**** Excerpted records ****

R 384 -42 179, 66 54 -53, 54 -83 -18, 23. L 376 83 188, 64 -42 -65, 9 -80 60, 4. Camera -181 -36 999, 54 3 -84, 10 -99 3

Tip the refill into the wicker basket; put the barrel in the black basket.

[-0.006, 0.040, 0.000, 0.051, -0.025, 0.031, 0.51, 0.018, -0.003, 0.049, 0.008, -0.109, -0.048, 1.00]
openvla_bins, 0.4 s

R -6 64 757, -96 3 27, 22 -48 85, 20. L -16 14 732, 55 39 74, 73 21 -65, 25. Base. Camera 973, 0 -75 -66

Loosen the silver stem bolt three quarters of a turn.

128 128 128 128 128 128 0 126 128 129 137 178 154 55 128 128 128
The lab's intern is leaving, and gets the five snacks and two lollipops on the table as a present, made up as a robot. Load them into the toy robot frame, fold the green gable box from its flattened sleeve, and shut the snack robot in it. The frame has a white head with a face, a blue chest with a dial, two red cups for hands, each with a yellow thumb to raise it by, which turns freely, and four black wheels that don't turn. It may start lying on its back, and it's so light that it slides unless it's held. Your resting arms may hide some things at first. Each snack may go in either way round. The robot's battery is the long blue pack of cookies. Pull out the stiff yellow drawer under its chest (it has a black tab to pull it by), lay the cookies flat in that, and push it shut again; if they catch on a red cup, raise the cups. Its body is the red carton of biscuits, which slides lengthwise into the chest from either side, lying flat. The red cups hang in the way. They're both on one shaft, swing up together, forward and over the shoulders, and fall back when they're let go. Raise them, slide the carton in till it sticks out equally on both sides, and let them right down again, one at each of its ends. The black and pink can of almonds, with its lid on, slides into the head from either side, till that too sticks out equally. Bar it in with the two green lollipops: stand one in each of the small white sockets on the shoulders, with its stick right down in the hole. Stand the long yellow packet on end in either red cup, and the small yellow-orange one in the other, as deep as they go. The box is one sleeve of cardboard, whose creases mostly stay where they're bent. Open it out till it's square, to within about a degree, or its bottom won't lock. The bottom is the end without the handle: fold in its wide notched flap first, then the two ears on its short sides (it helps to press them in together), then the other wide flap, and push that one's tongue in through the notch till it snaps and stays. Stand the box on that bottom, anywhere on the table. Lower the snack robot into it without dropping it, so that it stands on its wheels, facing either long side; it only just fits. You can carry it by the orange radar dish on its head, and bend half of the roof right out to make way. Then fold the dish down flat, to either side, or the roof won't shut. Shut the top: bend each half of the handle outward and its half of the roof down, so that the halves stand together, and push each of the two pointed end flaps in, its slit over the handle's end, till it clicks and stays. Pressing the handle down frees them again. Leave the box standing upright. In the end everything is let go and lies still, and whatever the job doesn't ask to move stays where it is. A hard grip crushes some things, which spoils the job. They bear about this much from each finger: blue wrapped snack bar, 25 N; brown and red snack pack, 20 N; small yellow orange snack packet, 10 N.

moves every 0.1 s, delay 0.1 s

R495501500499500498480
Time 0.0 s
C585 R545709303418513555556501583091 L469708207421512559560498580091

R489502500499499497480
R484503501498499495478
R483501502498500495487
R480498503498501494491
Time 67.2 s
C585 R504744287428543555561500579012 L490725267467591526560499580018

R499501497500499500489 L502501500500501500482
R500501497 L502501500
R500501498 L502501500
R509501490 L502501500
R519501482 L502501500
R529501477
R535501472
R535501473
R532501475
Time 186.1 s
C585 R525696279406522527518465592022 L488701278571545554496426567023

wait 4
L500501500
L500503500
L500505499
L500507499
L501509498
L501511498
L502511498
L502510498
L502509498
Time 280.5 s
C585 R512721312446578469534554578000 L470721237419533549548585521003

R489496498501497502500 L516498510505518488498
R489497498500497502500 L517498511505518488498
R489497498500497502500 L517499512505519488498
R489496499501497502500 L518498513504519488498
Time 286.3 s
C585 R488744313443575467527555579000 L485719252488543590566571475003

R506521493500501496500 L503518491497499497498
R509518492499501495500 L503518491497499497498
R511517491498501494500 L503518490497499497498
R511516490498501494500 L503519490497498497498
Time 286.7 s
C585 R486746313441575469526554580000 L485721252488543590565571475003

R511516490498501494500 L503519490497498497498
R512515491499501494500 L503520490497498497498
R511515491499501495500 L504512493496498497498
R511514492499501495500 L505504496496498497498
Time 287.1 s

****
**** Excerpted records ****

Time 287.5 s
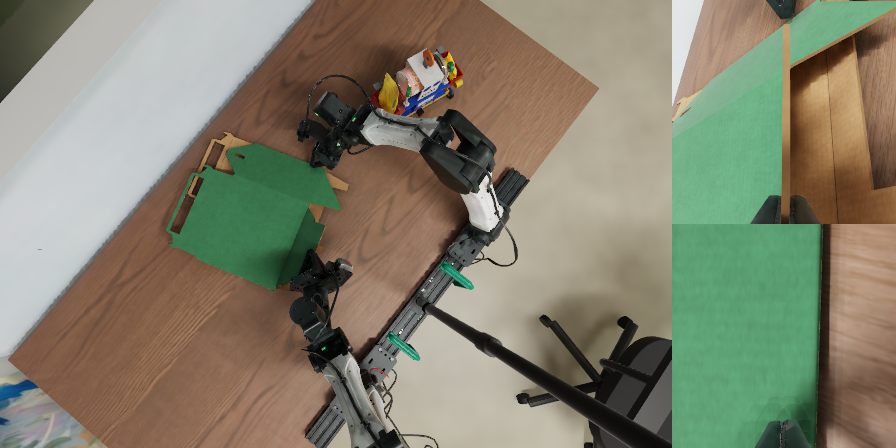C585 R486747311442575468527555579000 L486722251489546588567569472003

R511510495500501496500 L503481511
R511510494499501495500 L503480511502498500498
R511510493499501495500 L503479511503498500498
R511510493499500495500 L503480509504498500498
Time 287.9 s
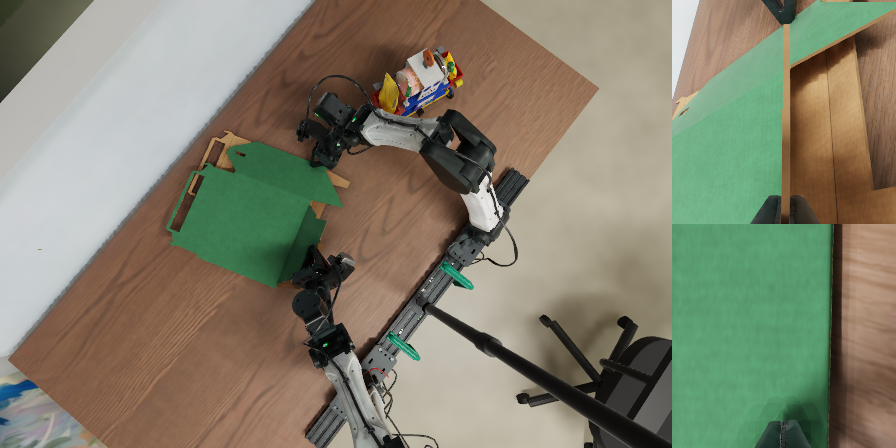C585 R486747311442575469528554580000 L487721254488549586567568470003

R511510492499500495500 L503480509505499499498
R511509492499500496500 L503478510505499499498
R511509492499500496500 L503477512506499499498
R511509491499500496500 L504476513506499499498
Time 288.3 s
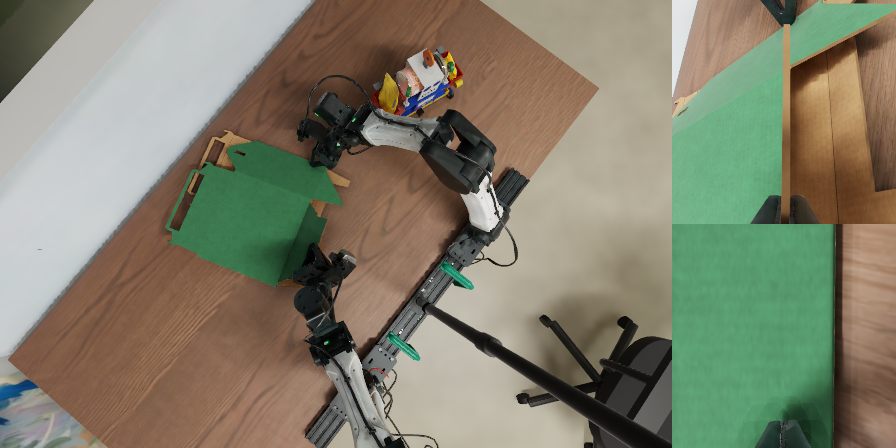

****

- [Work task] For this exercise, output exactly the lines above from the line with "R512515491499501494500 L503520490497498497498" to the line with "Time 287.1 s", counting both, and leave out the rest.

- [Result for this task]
R512515491499501494500 L503520490497498497498
R511515491499501495500 L504512493496498497498
R511514492499501495500 L505504496496498497498
Time 287.1 s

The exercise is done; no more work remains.